Peeter Joot's (OLD) Blog.

Math, physics, perl, and programming obscurity.

Stirling’s like approximation for log factorial

Posted by peeterjoot on December 24, 2012

[Click here for a PDF of this post with nicer formatting]


Back in my undergrad days, I rarely took notes, since most of what we covered was in the text books. The only notes I’d taken from the course where we did some thermodynamics was half an 8\, 1/2 \times 11 scrap paper with a simple Stirling like approximation for \ln N! (sitting in my old text [1]). Here it is


First write the factorial in product form

\begin{aligned}N! = \Pi_{k = 0}^{N-1} (N - k).\end{aligned} \hspace{\stretch{1}}(1.2.1)

so that it’s logarithm is a sum

\begin{aligned}\ln N! = \sum_{k = 0}^{N-1} \ln( N - k ).\end{aligned} \hspace{\stretch{1}}(1.2.2)

We can now derivatives of both sides with respect to N, ignoring the fact that N is a discrete variable.
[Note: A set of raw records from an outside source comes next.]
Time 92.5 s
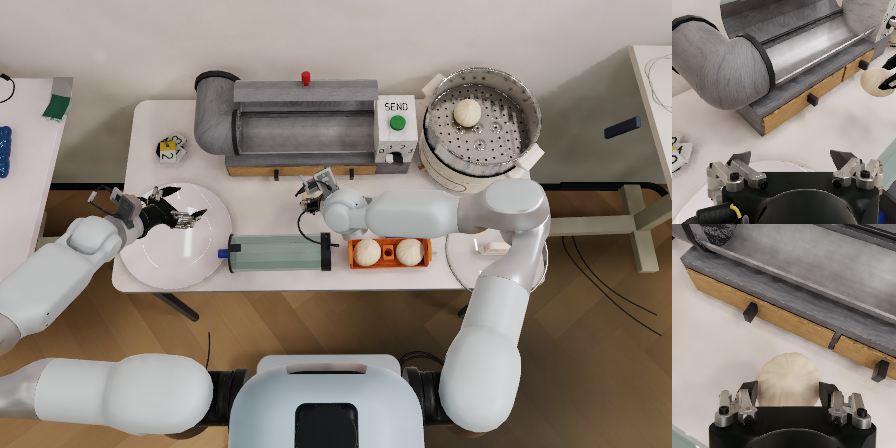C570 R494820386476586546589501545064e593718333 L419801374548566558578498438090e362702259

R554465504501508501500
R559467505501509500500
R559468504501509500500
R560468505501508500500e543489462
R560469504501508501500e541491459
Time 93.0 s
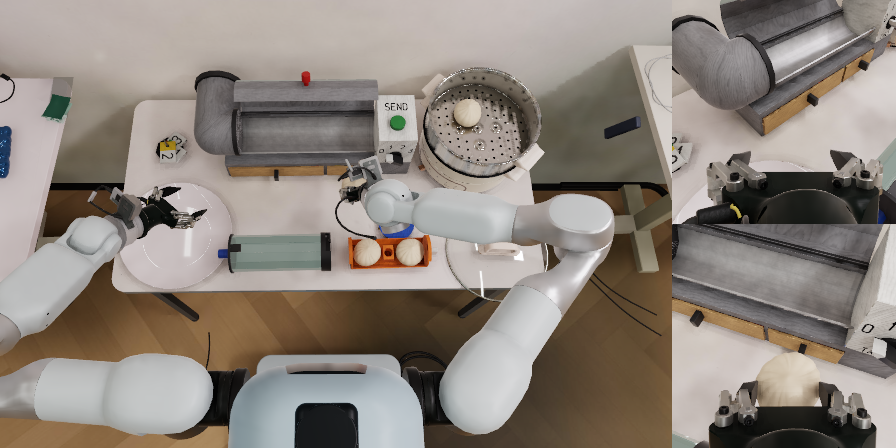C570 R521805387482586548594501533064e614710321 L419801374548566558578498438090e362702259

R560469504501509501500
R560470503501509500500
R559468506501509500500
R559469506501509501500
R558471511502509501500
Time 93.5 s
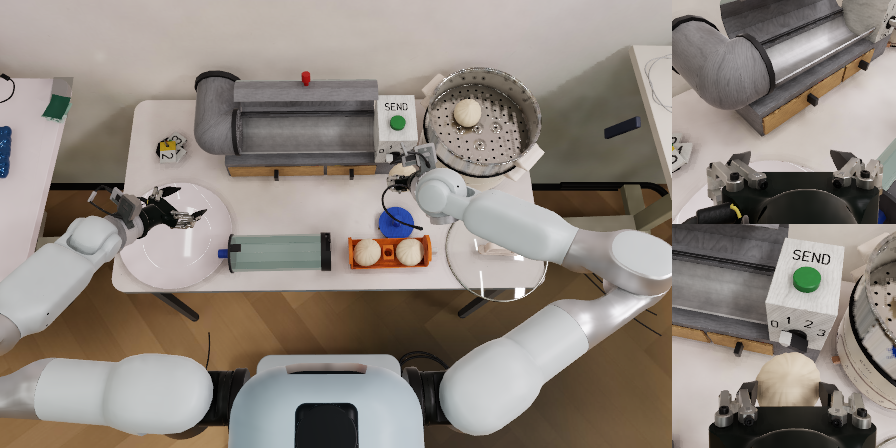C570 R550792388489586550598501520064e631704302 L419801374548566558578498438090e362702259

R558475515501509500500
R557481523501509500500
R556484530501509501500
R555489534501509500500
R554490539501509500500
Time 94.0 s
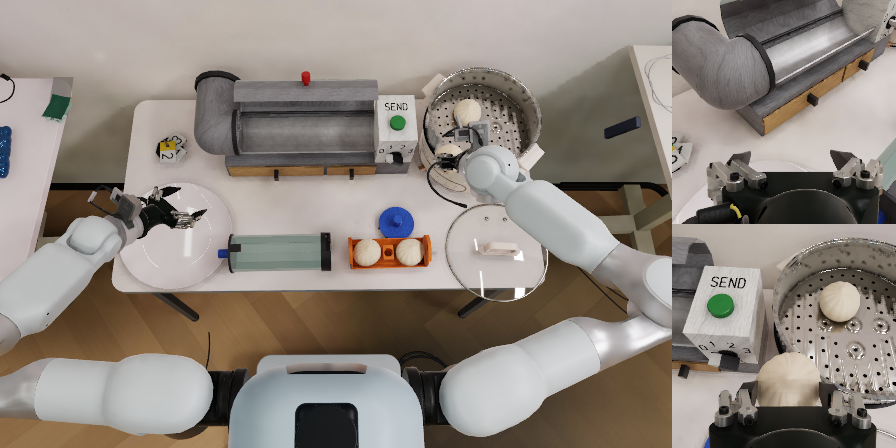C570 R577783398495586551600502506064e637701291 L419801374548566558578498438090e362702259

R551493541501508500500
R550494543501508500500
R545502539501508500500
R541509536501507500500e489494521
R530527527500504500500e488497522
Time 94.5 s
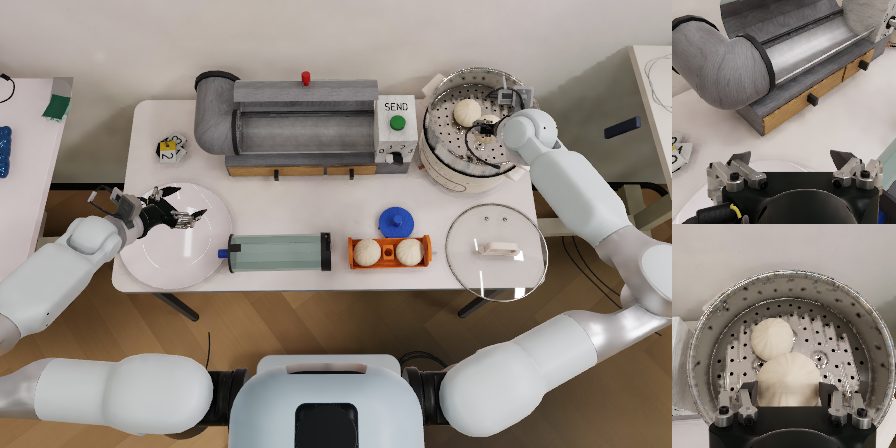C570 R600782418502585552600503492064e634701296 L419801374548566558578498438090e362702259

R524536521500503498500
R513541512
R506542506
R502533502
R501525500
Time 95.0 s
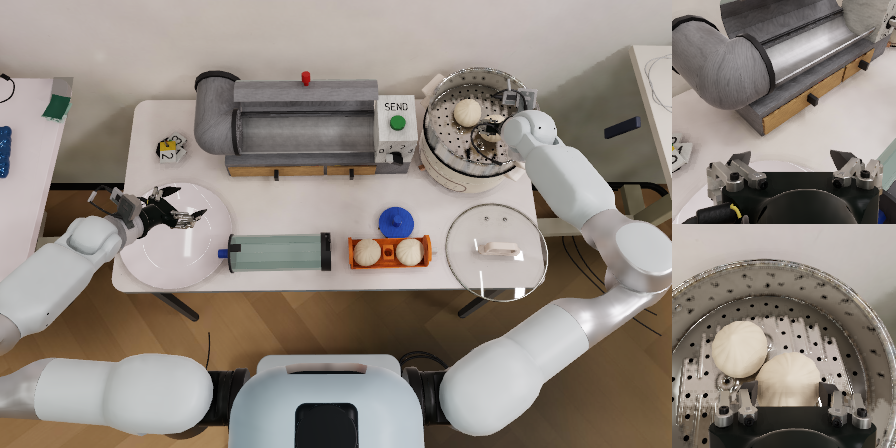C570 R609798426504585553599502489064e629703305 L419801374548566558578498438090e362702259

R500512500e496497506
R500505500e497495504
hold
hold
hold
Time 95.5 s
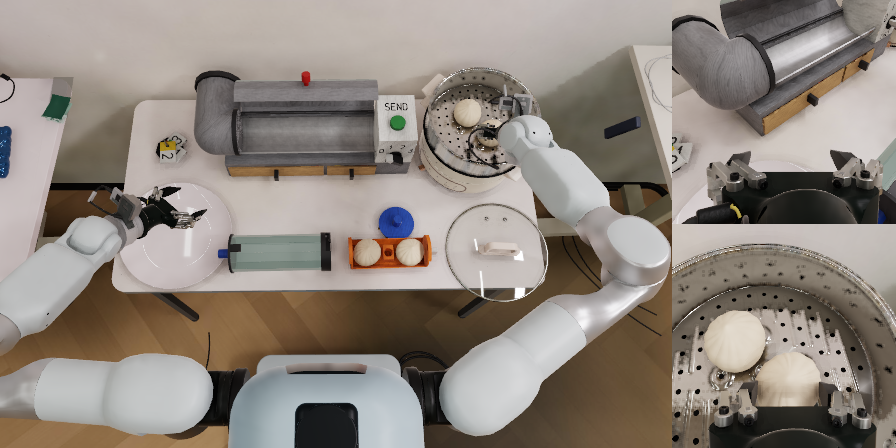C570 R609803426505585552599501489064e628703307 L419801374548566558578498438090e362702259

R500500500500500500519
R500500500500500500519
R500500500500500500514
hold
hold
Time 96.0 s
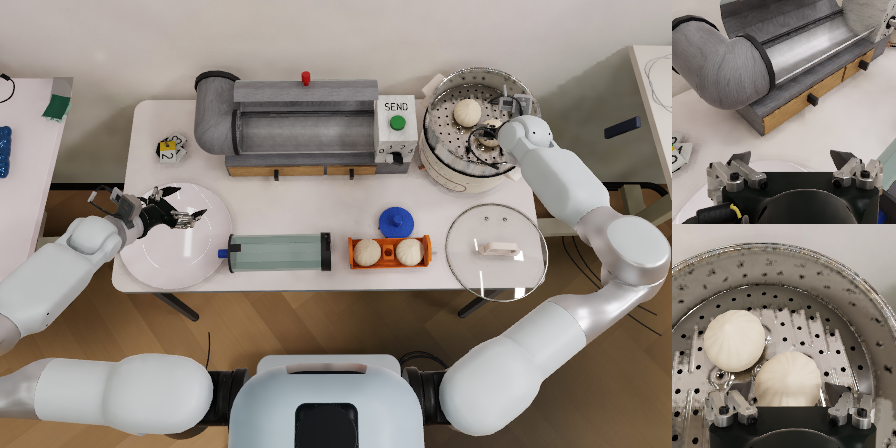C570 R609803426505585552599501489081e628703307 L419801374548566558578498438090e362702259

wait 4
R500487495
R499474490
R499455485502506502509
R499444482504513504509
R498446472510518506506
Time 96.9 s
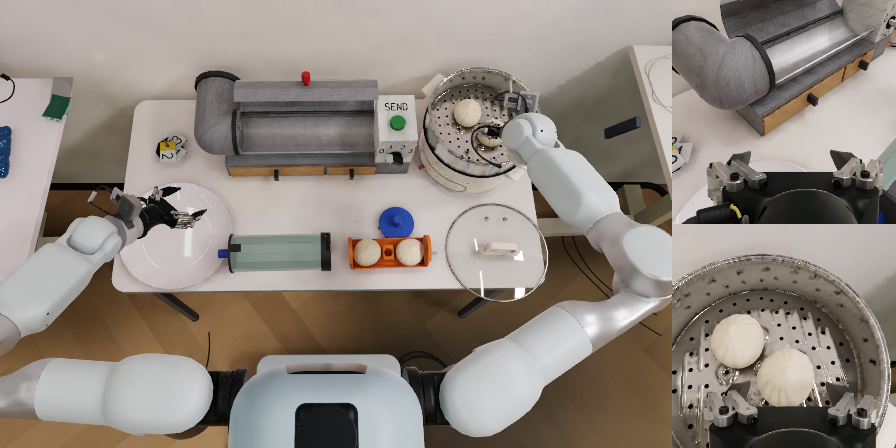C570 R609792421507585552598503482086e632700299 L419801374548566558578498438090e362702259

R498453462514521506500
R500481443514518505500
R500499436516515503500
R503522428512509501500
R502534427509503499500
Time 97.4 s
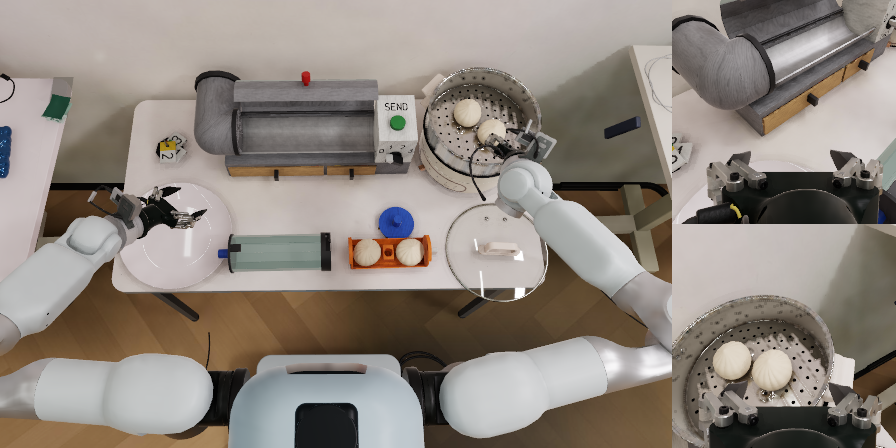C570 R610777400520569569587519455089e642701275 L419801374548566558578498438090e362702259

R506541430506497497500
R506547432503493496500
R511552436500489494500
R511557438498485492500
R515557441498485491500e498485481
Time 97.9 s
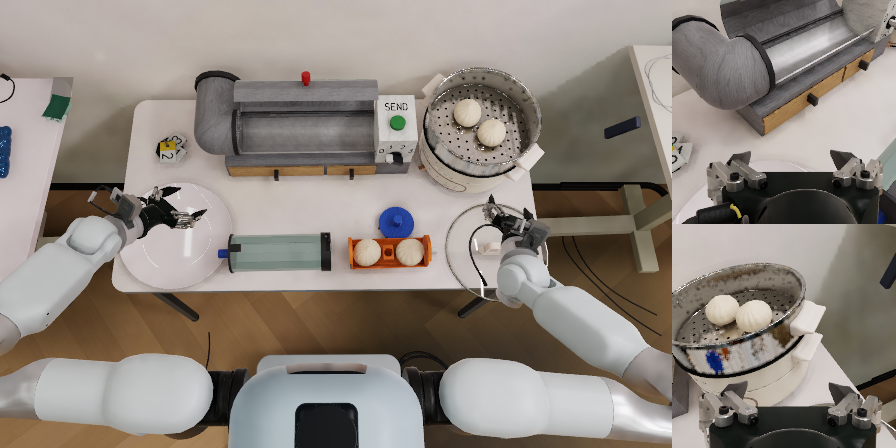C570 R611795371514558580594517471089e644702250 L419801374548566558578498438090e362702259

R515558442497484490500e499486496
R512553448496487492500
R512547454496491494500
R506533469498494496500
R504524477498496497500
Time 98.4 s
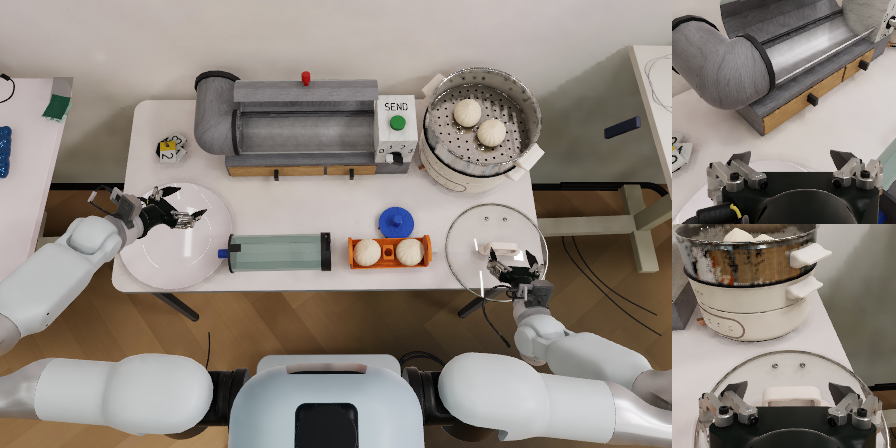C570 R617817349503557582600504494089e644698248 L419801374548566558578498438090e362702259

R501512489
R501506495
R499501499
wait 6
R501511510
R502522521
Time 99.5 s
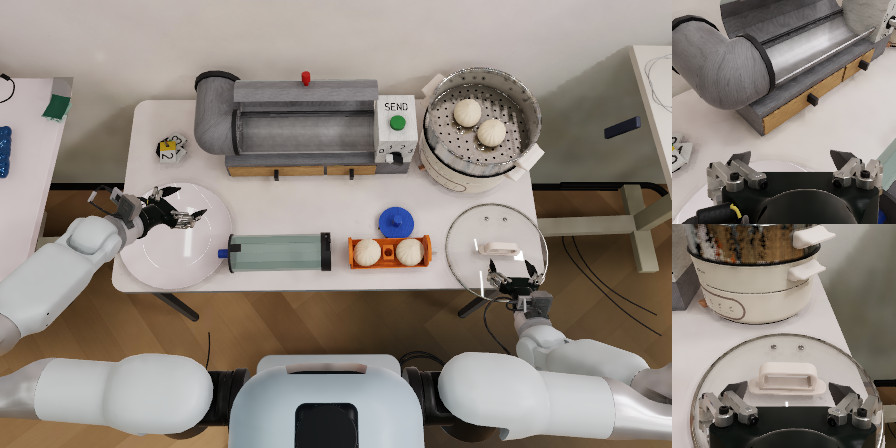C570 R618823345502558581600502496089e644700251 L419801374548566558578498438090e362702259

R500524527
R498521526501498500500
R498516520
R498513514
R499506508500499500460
For the left hand side, writing f = N!, we have

\begin{aligned}\frac{d \ln f }{dN} = \frac{1}{{f}} \frac{d f}{dN}.\end{aligned} \hspace{\stretch{1}}(1.2.3)

Now for the right hand side

\begin{aligned}\frac{d}{dN} \sum_{k = 0}^{N-1} \ln( N - k ) = \sum_{k = 0}^{N-1} \frac{1}{{ N - k }}\approx\int_{0}^{N-1} \frac{dk}{ N - k }= \int_{N}^{1} \frac{-du}{ u }= \ln N - \ln 1 = \ln N\end{aligned} \hspace{\stretch{1}}(1.2.4)

Merging 1.2.3 and 1.2.4 into two differentials, and integrating we have

\begin{aligned}\frac{df}{f} \approx \ln N dN.\end{aligned} \hspace{\stretch{1}}(1.2.5)

Observing that

\begin{aligned}(x \ln x -x)' = x \frac{1}{{x}} + \ln x - 1 = \ln x,\end{aligned} \hspace{\stretch{1}}(1.2.6)

we have

\begin{aligned}\ln N! \approx N \ln N - N + C.\end{aligned} \hspace{\stretch{1}}(1.2.7)

Even though we are interested in large N, we note that with N = 1 we have

\begin{aligned}0 = -1 + C,\end{aligned} \hspace{\stretch{1}}(1.2.8)

but this is small compared to N for large N, so we have

\begin{aligned}\boxed{\ln N! \approx \ln N^N - N}\end{aligned} \hspace{\stretch{1}}(1.2.9)

Expontiating, this is

\begin{aligned}\boxed{N! \approx N^N e^{-N}}.\end{aligned} \hspace{\stretch{1}}(1.2.10)

I think that our Professor’s point at the time was that when we only care about the logarithm of N! we can get away with 1.2.9, and can avoid the complexity and care required to do a proper Stirling’s approximation.


[1] C. Kittel and H. Kroemer. Thermal physics. WH Freeman, 1980.